Often taking no physical form, the Ultimate Deceiver emerges as an attitude, a seductively daring thought or modish innovation, promising an ecstatic high on drugs or self-gratification in a plethora of materialism and selfishness.

“You got no reason to be scared of me,” says Mephistopheles the Mendacious. “Look how long you’ve lived with your wife.”

“Hey, babe, gals are entitled to sexual experimentation now, just like guys.”

Horne - - Devil - - 2

“Get with it, man, internet porn’ll turn you on. It’s harmless.”

“You poor thing, you deserve a little fun.”

“Honey, that workaholic nerd neglects you. Make him cry in his beer.”

“Witchcraft’s the hot thing, you’ll get a rush out of these rites.”

If we mentally indulge such inclinations, they gradually change us, then translate into action. We become what we think about.

Old Scratch turns our values topsy-turvy, indoctrinating us with counterfeit “tolerance,” the fallacy that accepting any and all behavior is cool, broadminded, enlightened; and that censuring any, narrow-minded, intolerant, and politically incorrect. “Fair is foul, and foul is fair,” chanted the witches in Macbeth.
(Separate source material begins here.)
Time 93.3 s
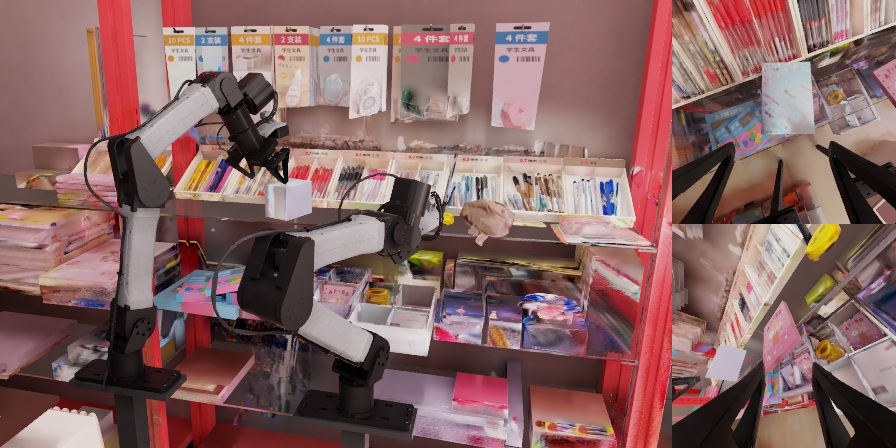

The thing is, we have to judge behavior - - though without condemning - - for some types are cruelly devastating, not only to indulgers, but to those they influence. For several generations adults have destroyed boundaries, though most young people desire such security. We have taught our children that it’s delightful to celebrate high school graduation with extravagant excursions, drugs, recreational sex, excessive use of alcohol, and we and they have suffered excruciating consequences. Sporting with the devil inevitably spawns malignant repercussions for individuals, their families, people they don’t even know, and society in general. In our time it has propagated moral chaos.

Yet this has happened before. Gibbon’s The Decline and Fall of the Roman Empire describes similar conditions, as do tomes depicting ancient Greece’s final century of western world domination. Our technology has masked the parallels. Human behavior has degenerated almost to the abysmal nadir that caused those and other once ascendant world powers to be overcome by disciplined foes. “America is great because it is good,” proclaimed Alexis de Toqueville. “If it ceases to be good, it will cease to be great.”
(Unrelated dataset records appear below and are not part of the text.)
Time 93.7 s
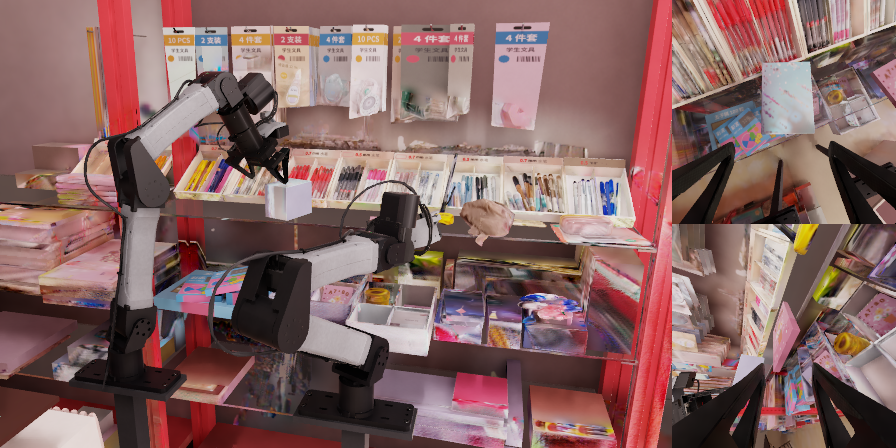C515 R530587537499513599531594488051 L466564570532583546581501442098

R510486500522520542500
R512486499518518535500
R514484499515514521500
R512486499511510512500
Those of us who scoff at the idiocy of amusing oneself by teasing a savage animal might be well advised to contemplate the societal monster we are creating, in which increasing violence, drug usage, dishonesty, corruption, and blatant immorality are the accepted norm. Complacently, we indulge in them with the arrogant insensitivity brought on by a plague of universal blasé acceptance.
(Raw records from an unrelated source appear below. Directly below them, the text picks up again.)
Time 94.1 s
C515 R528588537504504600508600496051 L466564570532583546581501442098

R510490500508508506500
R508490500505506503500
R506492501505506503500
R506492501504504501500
T.S. Eliot wrote that the only hope for modern society is a return to traditional religious values. William Golding’s novel Lord of the Flies shows us that civilization is fragile, poised precariously upon adherence to certain timeless precepts. Without these, humans revert to savagery, to the level of lower animals.

We still have choices. In this new year perhaps each of us should identify his or her personal beast and decline the devil’s table. We can tell Old Arch-Tempter, “Get lost, Creep, before I am. I’m through being fake cool and politically correct. I’m going to face and stand for truth and values and help other people. Minus you, there’s more fun to be had, anyway. You know where you can go, but without me.” By so doing, observing the qualitative distinction between judging behavior and judging people, we can indeed change society.

It’s the tiger that dines on the would-be rider, and a long spoon does no good if the chicken cordon bleu is poisoned.